Guest Blog: Long Lane Theatre Company premiere a heartfelt, interesting new play at the Fringe

Eve Pearson-Wright discusses how she came to write a piece about Margaret Hughes and Anne Marshall; the first women of the stage.

Performer and writer for Long Lane Theatre Company; Eve Pearson-Wright blogs for Broadway World about bringing The Actress to the Fringe, the parallels between women's stories now and in the past and how she honours real women's lives in her theatrical work.

My husband and I wrote a play together called The Giant Killers and we performed it at the Edinburgh Fringe in 2017. It was a true story, and we were lucky enough that it was really well received. I adore history and always have. I can't sleep without a historical documentary playing in my ears so when it came to finding our next story to tell I knew I wanted it to be another true story.

Unsurprisingly for an actress my passion is theatre and so I started scratching my head as to what story I could find from that world that was historically significant. We all know that women weren't on the stage in Shakespeare's time and so it was such an obvious question to ask - who was the first woman? What happened to them? Why do we not know?

A quick jump on Google and I was piecing together the story of Margaret Hughes - commonly thought to be Britain's first professional actress. She'd had huge fame and success as an actor in the early period of The Restoration. She'd been a glamorous figure who had a long relationship with The Kings cousin, she was effectively an earlier version of Nell Gwynn.

But then something interesting happened, I started reading a number of accounts from historians that disputed Margaret's claim of being the first woman on the stage. The more I picked the more it seemed likely that the first woman was actually a lady called Anne Marshall, someone that very little is known of. And that fascinated me. How is this woman who did something extraordinary not known about? Who was she and why did she vanish?

The next few months were spent delving into anything I could find on these women or this time.

And then Covid hit. It felt so strange piecing together a play that was set just after the theatres had been closed for twenty years, just as they were shutting their doors in real life and then researching women that had lived through the plague while we were sat watching this new disease unleash itself.

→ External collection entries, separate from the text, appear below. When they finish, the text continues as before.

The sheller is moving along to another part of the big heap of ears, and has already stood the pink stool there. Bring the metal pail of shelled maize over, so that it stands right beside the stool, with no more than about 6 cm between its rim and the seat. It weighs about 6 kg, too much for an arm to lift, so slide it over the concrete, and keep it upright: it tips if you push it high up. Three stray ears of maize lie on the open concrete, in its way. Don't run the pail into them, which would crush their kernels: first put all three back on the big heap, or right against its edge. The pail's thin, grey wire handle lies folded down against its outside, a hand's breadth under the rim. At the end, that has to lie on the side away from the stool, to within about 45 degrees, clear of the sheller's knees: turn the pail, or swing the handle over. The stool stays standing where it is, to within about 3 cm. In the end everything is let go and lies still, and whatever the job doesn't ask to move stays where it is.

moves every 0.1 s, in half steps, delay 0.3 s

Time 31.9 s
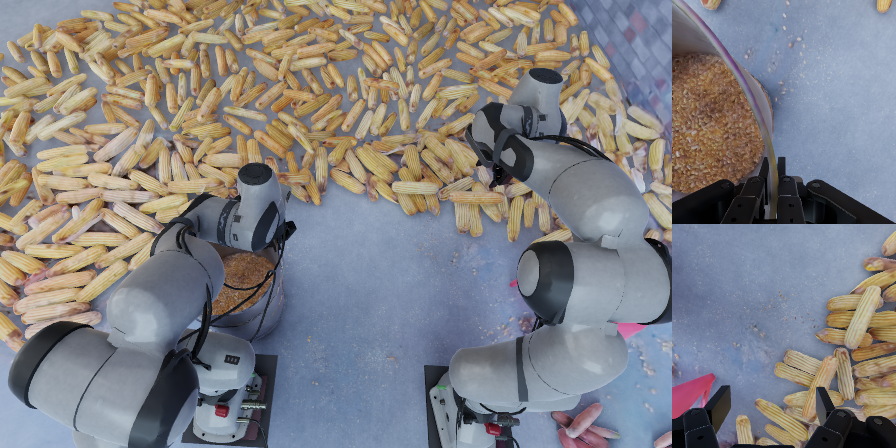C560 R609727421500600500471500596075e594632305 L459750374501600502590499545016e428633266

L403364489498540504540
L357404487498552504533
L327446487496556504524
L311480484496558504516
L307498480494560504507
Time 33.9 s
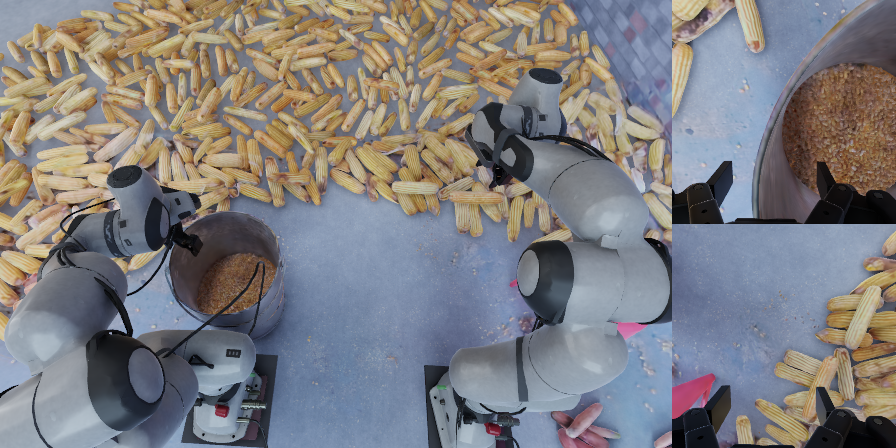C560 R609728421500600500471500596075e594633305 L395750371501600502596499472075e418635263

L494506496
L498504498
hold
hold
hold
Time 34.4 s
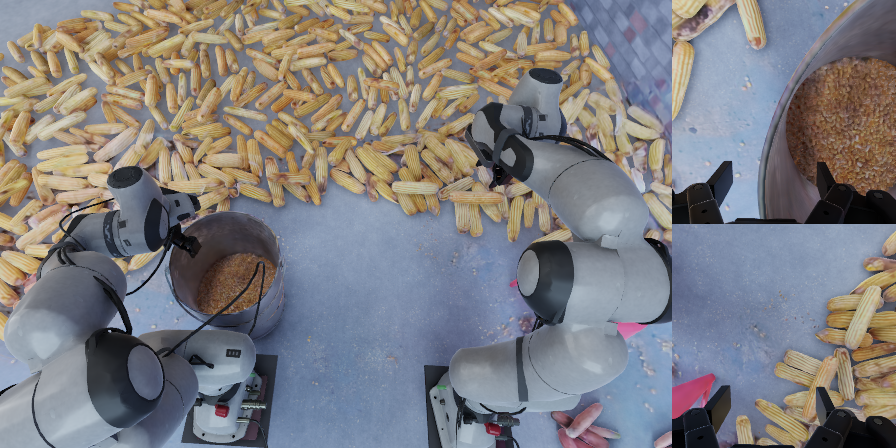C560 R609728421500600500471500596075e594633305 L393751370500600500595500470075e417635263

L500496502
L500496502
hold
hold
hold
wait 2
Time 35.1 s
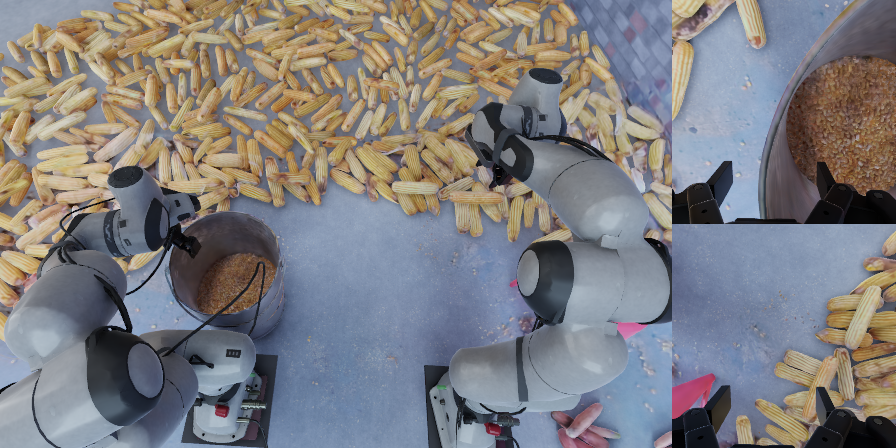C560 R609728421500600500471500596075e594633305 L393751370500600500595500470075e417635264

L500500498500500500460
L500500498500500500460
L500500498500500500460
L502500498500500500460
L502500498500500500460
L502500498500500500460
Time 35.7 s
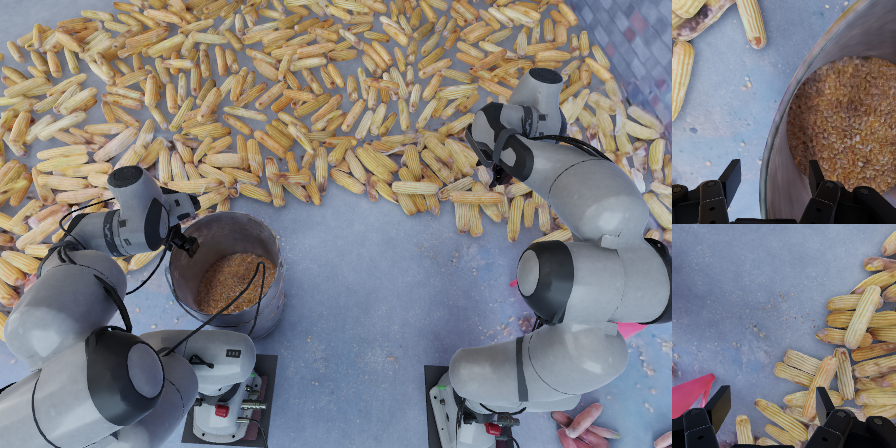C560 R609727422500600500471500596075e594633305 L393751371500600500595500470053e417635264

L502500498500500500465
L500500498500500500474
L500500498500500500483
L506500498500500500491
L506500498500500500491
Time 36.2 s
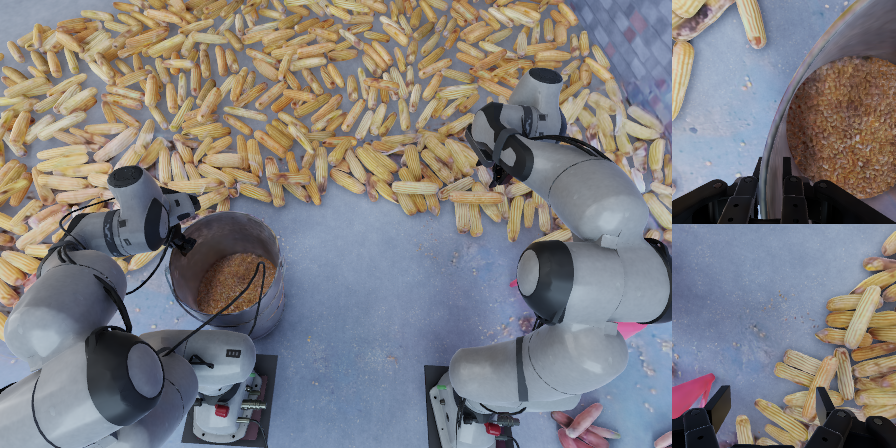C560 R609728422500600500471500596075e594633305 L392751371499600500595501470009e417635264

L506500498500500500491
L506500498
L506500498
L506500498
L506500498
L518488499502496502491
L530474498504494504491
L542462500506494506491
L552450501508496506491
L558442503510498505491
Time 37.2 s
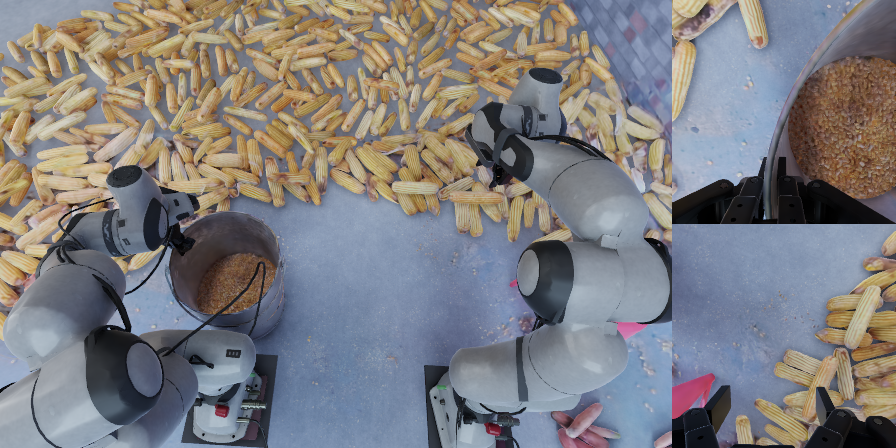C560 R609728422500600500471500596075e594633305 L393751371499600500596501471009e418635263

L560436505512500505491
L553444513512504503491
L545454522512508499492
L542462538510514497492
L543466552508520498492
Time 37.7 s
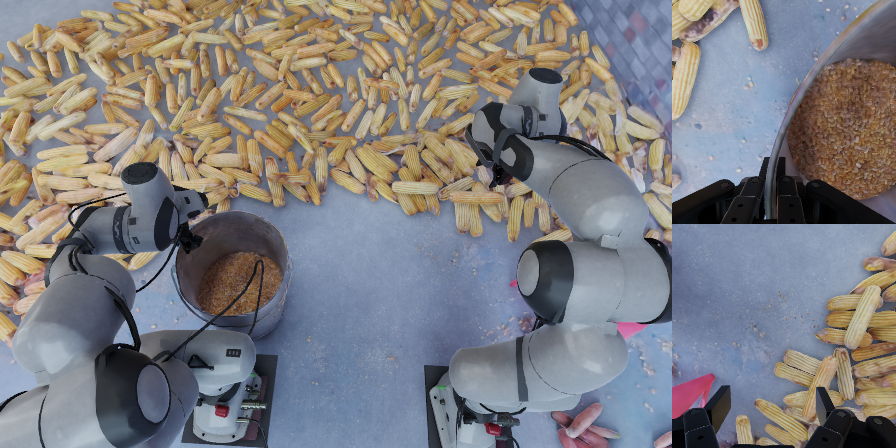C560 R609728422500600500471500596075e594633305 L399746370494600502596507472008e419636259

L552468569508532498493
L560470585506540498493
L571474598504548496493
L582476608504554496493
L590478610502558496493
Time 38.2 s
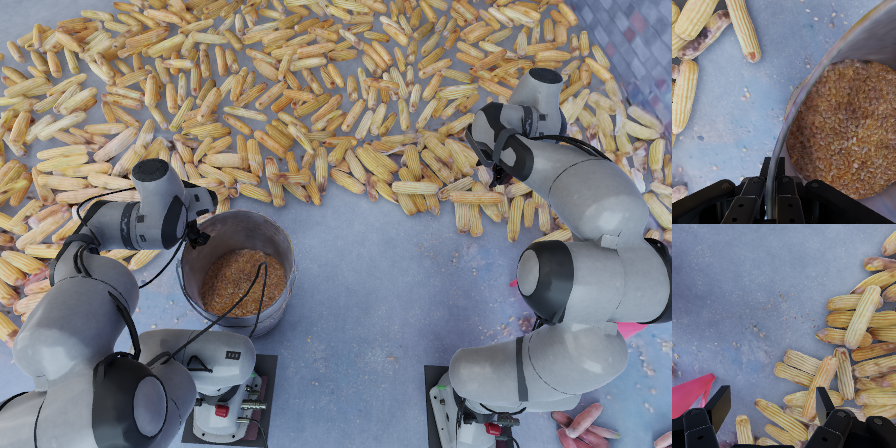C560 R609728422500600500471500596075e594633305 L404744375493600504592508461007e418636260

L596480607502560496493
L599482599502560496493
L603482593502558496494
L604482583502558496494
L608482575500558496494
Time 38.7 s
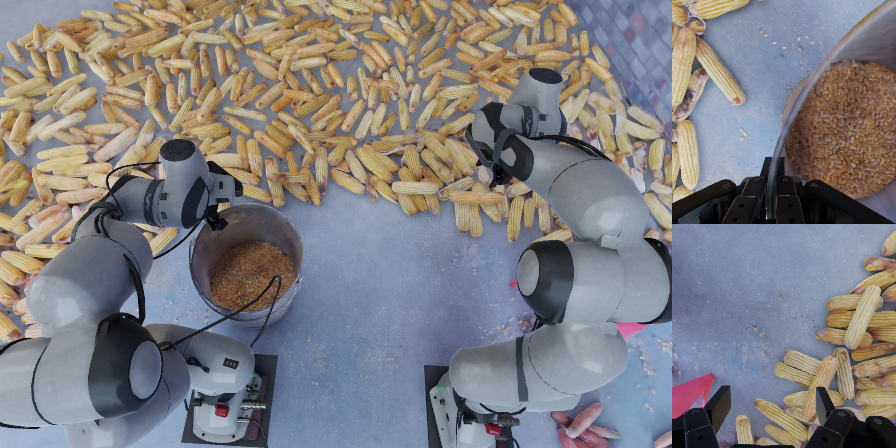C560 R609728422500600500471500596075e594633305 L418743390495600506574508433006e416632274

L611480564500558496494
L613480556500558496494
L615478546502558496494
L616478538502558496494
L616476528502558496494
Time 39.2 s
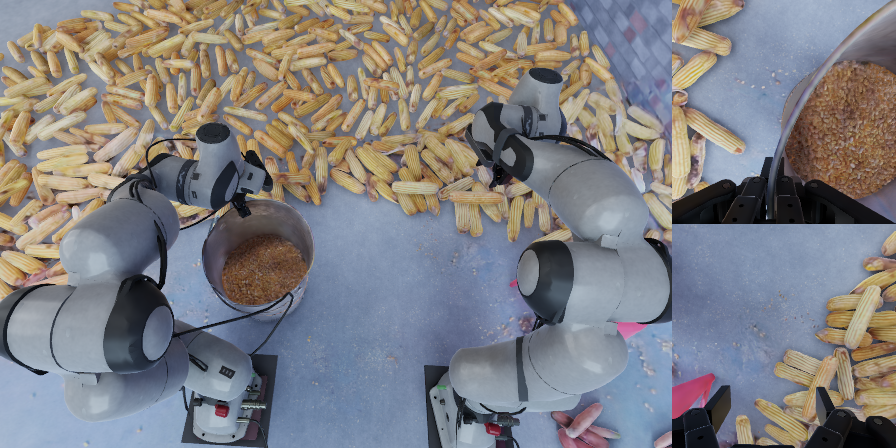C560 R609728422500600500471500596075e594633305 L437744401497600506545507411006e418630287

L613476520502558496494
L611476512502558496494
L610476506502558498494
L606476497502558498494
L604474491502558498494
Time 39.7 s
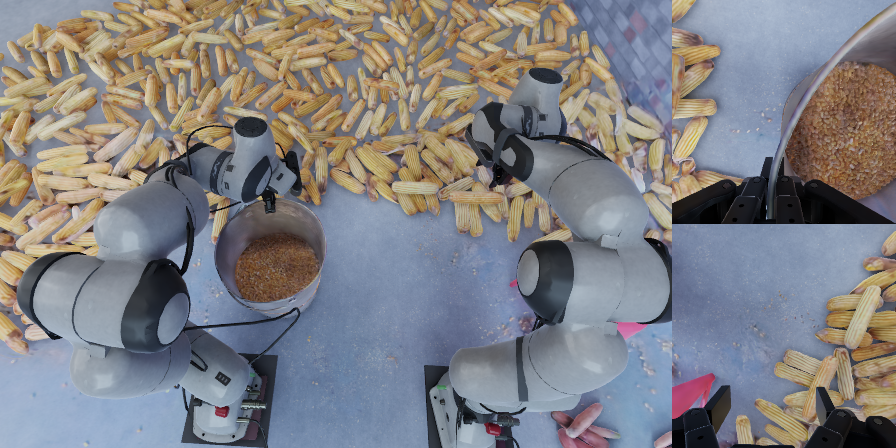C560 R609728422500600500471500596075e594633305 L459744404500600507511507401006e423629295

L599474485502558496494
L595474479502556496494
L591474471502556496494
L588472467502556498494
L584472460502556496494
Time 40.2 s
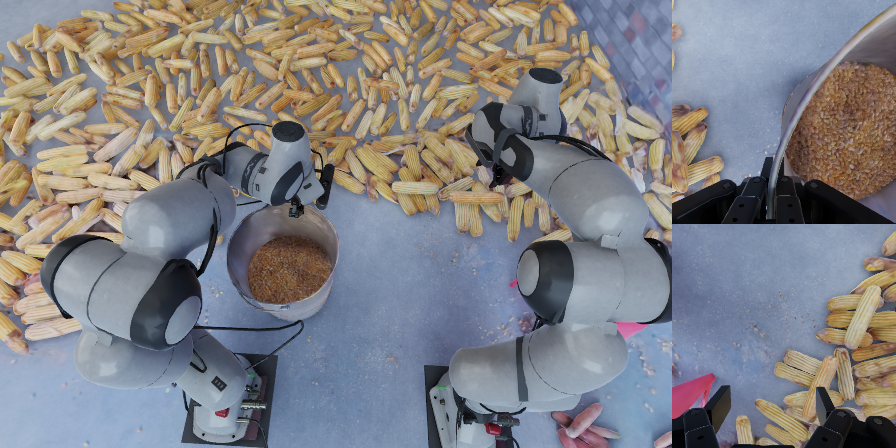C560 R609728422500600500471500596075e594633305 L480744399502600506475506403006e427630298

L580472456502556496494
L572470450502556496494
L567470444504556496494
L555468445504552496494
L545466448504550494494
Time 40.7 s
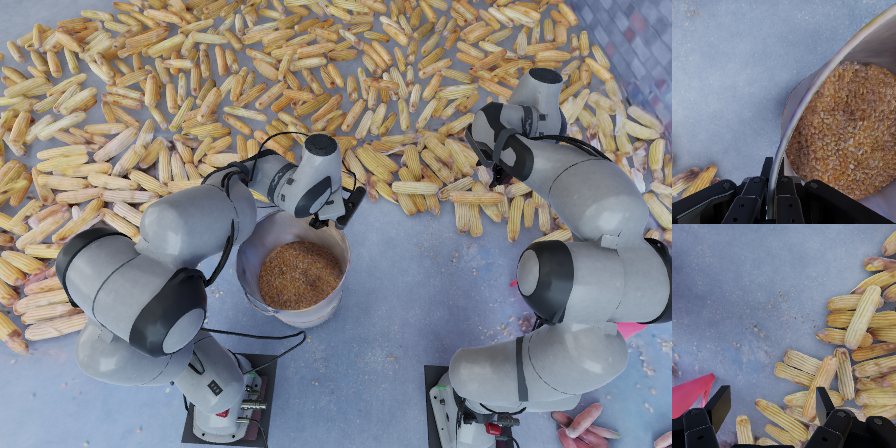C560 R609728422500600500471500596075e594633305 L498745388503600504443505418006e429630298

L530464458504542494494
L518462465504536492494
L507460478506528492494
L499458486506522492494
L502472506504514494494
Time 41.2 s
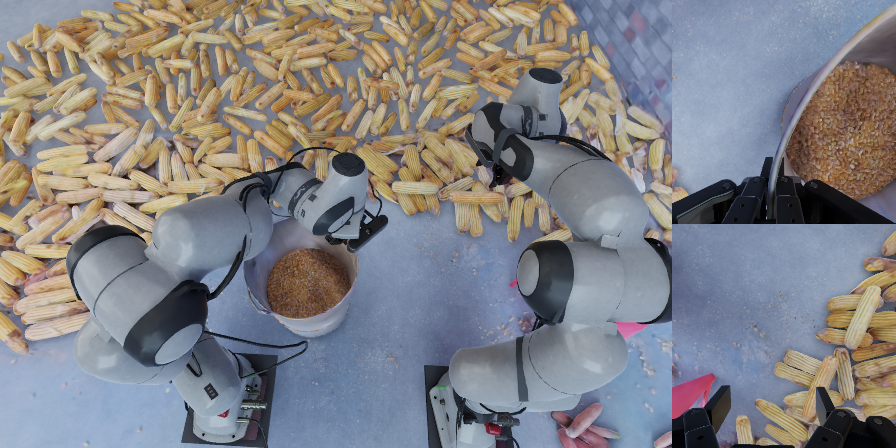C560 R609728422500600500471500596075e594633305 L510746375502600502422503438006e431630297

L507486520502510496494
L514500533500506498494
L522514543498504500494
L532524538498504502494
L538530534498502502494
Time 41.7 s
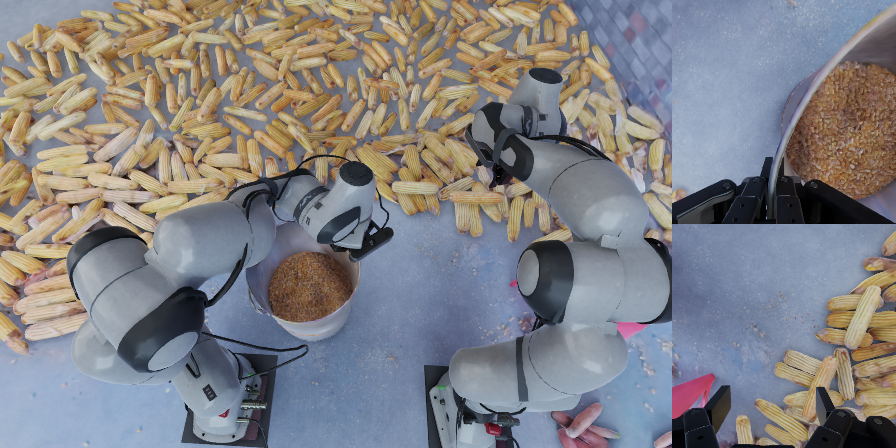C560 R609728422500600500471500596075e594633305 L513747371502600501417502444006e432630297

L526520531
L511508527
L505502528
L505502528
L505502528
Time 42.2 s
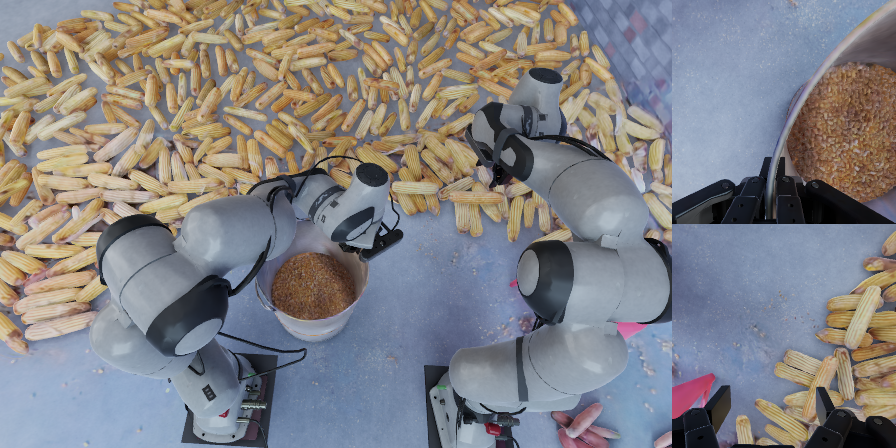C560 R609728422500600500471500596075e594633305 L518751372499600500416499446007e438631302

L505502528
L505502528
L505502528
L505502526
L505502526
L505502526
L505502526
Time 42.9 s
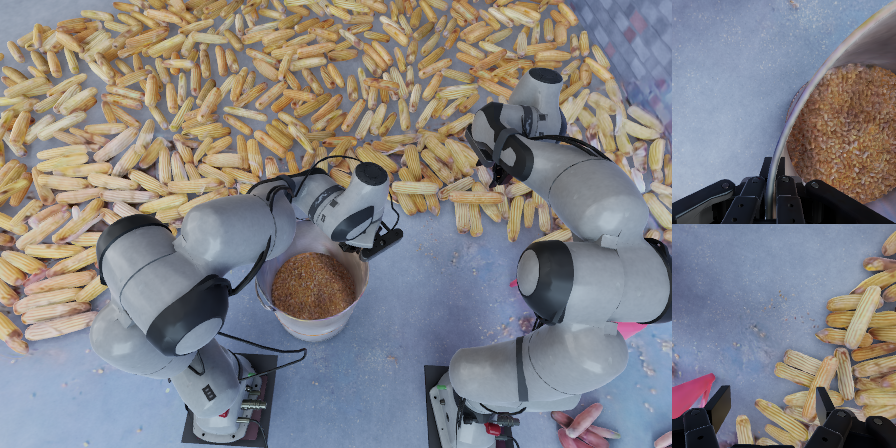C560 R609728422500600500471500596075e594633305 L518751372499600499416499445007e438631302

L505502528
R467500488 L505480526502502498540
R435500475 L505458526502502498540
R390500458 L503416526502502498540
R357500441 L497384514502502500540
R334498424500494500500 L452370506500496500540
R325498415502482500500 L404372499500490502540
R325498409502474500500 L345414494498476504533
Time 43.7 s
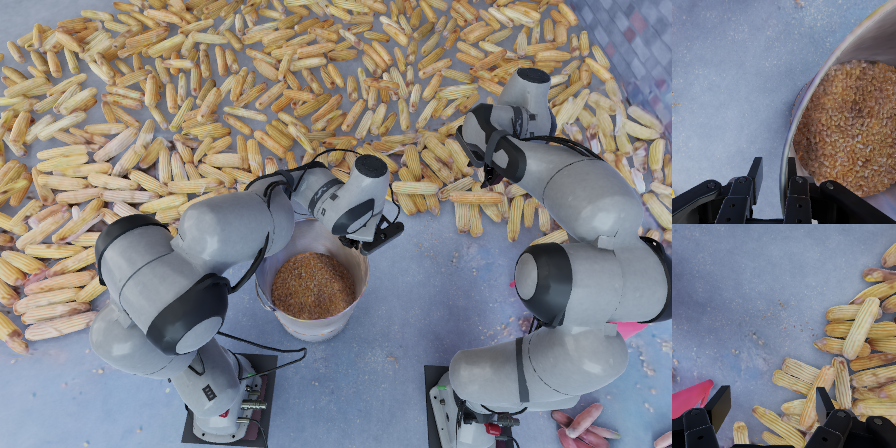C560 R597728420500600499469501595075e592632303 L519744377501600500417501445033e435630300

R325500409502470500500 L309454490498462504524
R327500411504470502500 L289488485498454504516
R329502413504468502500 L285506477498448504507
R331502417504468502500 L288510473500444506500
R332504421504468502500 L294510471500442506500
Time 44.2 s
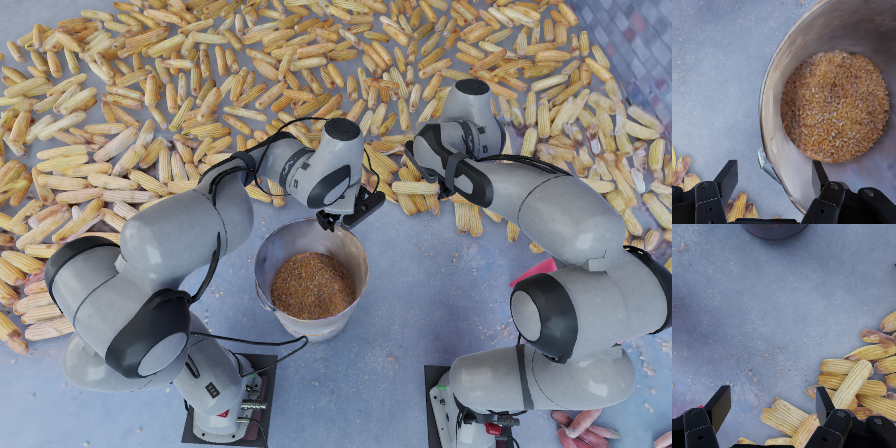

While these woman's stories were fascinating and full of drama it took a long time to decide what we were really wanting to say with the story. But there was something in those months of sitting, waiting for a chance to tell a story, not sure if it would ever come. I realised how similar we are to these women, how their lives weren't that different to ours.

And that's what are play became, yes, it's about these women and the incredible things they achieved and the horrible challenges they faced but it's also about holding a mirror to what the theatre world is like to those on the outside. Those that have something to say but little or no opportunity to say it.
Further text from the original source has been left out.